La restrizione della nozione di “soccorso” solo a quello di carattere urgente, accolta (sulla base della su menzionata circolare) dal Giudice, contrasta, tuttavia, innanzitutto, con il significato comune del detto termine, con il quale si deve intendere “aiuto, assistenza prestata a chi ne ha bisogno o a chi è in pericolo”, e che prescinde, quindi, dall’urgenza o emergenza; contrasta, inoltre, con quanto affermato (sia pure ad altri fini) sia dalla Corte di Giustizia Europea, che con sent. 29-4-2010, C-160/08 ha evidenziato che i servizi pubblici di soccorso comprendono sia il trasporto medico di emergenza (e cioè di persone in pericolo di vita) sia il trasporto sanitario qualificato (e cioè di persone bisognose di assistenza ma senza carattere di emergenza), sia dal Consiglio di Stato, che ha chiarito che la nozione di servizio socio-sanitario non si esaurisce nel solo servizio di assistenza medica di emergenza (sent. 2477/2013).

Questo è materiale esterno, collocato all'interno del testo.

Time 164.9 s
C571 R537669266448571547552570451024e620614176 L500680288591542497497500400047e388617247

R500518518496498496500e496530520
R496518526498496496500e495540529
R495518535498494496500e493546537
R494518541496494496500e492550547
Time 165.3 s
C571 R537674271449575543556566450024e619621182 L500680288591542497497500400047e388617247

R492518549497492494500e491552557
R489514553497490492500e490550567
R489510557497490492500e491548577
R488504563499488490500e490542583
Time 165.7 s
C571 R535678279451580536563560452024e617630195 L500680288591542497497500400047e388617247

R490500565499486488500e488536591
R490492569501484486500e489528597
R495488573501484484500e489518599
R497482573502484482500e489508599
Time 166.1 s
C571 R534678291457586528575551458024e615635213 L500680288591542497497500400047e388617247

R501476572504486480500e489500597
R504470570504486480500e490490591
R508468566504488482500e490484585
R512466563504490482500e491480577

Al riguardo va, infine, evidenziato che la successiva circolare del ministero delle Infrastrutture e Trasporti 378/2014 (sostanzialmente sul punto ribadita, con qualche precisazione, dalle successive circolari del Ministero delle Infrastrutture e Trasporti 8758/2014, 506872015 e 13878 del 3-6-2019), ha ritenuto che per l’attività di “trasporto malati non in emergenza” espletata dalle associazioni di volontariato a titolo completamente gratuito operi l’esenzione di pagamento “essendo tale ipotesi assimilabile al “soccorso/trasporto in emergenza”.

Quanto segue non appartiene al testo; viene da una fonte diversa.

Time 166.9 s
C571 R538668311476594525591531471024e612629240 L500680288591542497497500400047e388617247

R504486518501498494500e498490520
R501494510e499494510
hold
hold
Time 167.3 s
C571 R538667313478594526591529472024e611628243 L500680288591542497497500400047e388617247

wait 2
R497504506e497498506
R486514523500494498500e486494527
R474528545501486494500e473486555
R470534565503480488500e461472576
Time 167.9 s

In conclusione, pertanto, va accolto il ricorso e cassata l’impugnata sentenza, con rinvio al Tribunale di Roma, in diversa composizione, che provvederà ad una nuova valutazione (alla stregua di quanto su precisato) della sussistenza (nel caso in esame) dei presupposti per ottenere l’esenzione dal pagamento del pedaggio autostradale, nonchè alla regolamentazione delle spese del presente giudizio di legittimità.

P.Q.M.

La Corte accoglie il ricorso; cassa l’impugnata sentenza, con rinvio, per nuova valutazione, al Tribunale di Roma, in diversa composizione, che provvederà anche alla regolamentazione delle spese del presente giudizio di legittimità.

Così deciso in Roma, il 12 luglio 2019.